弾丸は男の大剣にぶつかり、その衝撃で力の軸がズレた男の隙をつきユウゴが横に逸れる。押しつぶされるのではと思うほどの攻防から逃げられたユウゴはルナに礼を言うと、ゲホゲホと咳き込んだ。


「はぁっ、キツ……。ナイスだよ、ルナちゃん」

「……遅くなったわね」


よく見ると笑っていられるのが不思議なほどユウゴを負傷している。ついにがくりと膝を着くと、剣を支えにして必死に立ち上がろうと体に力を込めている。が、出血の量がまずいのだろう、意識が朦朧としていて上手く立ち上がることすら出来なくなっていた。


ルナはユウゴを庇うように前に立つと、男に銃口を向けた。
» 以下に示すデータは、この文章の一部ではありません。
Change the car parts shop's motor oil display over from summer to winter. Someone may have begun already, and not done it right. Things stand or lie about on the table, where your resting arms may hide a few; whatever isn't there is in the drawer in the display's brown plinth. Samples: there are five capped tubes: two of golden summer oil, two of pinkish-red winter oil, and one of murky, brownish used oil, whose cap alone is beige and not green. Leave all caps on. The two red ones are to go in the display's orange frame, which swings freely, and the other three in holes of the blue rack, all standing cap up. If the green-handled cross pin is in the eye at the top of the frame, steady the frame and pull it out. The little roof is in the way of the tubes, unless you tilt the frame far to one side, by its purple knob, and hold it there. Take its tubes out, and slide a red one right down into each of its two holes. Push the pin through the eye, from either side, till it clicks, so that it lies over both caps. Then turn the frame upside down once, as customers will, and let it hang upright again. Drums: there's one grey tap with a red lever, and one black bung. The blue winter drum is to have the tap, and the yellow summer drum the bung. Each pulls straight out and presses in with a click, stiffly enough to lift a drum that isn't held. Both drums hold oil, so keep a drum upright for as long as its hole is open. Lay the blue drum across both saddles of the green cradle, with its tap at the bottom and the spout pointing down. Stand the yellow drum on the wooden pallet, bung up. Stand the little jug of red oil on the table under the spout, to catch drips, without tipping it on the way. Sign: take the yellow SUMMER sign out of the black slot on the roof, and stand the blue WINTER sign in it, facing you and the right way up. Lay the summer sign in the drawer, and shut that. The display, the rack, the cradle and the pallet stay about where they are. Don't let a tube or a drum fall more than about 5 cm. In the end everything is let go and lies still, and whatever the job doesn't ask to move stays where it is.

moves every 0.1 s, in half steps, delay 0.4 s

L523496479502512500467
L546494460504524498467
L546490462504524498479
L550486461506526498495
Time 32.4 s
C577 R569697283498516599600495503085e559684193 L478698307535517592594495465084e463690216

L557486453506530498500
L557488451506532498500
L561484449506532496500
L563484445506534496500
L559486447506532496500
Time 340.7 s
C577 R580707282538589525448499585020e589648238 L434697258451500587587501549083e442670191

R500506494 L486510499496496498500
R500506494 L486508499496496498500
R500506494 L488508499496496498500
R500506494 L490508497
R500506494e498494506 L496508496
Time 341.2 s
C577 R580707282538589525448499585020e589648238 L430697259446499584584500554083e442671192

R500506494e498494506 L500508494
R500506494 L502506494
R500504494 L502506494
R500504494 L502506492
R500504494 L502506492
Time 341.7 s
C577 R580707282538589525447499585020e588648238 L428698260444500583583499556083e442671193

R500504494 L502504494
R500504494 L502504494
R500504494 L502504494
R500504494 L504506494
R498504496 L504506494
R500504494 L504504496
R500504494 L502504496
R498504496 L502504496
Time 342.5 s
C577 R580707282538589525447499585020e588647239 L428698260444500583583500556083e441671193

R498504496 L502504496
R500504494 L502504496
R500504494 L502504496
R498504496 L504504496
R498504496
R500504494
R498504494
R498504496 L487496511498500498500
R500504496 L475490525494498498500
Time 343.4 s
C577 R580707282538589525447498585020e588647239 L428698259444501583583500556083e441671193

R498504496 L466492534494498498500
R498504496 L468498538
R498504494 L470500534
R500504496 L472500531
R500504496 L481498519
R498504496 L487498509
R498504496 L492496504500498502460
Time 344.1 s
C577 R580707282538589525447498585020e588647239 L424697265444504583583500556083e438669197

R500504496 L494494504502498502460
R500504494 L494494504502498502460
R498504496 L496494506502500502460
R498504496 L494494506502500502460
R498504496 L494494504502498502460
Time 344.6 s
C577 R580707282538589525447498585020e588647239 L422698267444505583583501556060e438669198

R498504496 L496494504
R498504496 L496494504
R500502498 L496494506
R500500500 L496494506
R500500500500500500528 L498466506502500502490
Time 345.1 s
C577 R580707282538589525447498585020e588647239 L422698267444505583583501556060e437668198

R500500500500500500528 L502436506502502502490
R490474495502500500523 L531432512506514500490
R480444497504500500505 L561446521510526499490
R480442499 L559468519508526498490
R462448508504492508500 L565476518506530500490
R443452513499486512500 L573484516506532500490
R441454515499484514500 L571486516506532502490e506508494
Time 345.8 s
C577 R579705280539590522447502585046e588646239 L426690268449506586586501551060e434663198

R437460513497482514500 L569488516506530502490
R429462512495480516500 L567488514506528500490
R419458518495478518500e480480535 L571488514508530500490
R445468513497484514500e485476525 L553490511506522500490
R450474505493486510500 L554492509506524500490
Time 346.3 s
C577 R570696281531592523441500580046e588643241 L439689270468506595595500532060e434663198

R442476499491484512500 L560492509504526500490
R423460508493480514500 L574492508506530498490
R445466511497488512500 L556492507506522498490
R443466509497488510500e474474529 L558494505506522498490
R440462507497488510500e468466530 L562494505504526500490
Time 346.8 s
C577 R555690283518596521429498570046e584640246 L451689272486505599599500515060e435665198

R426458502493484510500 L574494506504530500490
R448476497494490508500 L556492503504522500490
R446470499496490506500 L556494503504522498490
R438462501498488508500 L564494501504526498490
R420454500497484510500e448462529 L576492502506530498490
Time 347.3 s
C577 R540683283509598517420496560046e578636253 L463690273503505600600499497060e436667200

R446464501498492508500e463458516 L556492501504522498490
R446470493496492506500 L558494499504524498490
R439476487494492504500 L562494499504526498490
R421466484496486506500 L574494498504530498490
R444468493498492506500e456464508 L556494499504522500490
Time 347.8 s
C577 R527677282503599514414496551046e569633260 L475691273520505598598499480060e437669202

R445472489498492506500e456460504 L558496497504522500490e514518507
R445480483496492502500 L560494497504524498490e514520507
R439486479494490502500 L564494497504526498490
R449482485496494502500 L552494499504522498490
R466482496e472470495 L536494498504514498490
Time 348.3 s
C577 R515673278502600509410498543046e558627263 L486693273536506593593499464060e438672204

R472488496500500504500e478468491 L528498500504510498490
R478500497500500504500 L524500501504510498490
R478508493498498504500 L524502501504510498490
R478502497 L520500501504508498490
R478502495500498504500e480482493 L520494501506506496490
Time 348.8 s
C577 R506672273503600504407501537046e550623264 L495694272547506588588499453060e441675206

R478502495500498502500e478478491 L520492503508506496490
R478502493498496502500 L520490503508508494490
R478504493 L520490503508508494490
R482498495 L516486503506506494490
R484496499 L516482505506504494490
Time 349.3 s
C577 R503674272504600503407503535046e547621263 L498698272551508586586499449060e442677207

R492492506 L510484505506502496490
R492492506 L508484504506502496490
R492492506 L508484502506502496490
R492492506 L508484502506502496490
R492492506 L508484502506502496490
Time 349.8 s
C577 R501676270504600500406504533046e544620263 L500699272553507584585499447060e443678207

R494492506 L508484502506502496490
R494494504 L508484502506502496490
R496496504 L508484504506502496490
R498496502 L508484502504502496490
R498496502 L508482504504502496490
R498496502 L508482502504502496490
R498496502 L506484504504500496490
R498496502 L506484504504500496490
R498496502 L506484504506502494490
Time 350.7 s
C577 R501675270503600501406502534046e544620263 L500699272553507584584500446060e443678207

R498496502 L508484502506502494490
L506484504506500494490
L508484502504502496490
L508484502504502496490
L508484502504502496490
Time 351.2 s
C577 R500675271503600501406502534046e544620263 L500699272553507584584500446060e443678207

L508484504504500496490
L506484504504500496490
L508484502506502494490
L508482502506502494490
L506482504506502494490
男は灰の色をした瞳でルナを見ると、何かに気づいたように構えていた大剣を下ろす。


「お前がボスの追っている女か」

「ボス?」


ルナが聞き返すと、特に返事をする気もなかったのか男は不意に腕輪を外した。大剣が消えると、腕輪をしまった男は簡単にこちらに背を向け歩き出す。あまりにも唐突な出来事に何も出来ずにいると、ルナの後ろでどさりと音がした。


「ちょっと!しっかりして!」


案の定地面に倒れ意識を失っているユウゴを軽く揺する。そういえばとユウゴの耳からイヤフォンを取るとそれを付けた。


「ユウゴの意識がない、どうすればいいの?!」

『敵はどうした』

「なんか分からないけどどっか行ったわよ!それよりユウゴが!」

『了解した。すぐ向かう』


イヤフォンの向こうでバタバタと音がする。そして暫くするとシュウが二人の元へ到着し、ユウゴを担ぐとすぐに拠点に向かった。


「片手で成人男性担ぐって……本当にデバイスの適正ないの?」

「無い。あとデバイスを長時間付けていると危険だ、戦闘が終わったらすぐに外しておけ」

「ふーん」


ウィルデバイスを外すと、光が消えただの赤い腕輪に戻る。投げ渡されたポーチを受け取ると、それのサイズがデバイスが入るのに丁度いいサイズなのが分かる。それを腰につけるとデバイスを入れて優しく閉めた。


「ありがとう。……まあ何も言わずこれを使わせた事は恨んでるわよ」

「恨まれて当然のことをしたと理解している。謝りはしないが」

「貴方そういう所よ?」


そうこう言っているうちに拠点に着くと、すぐにユウゴの手当を始めた。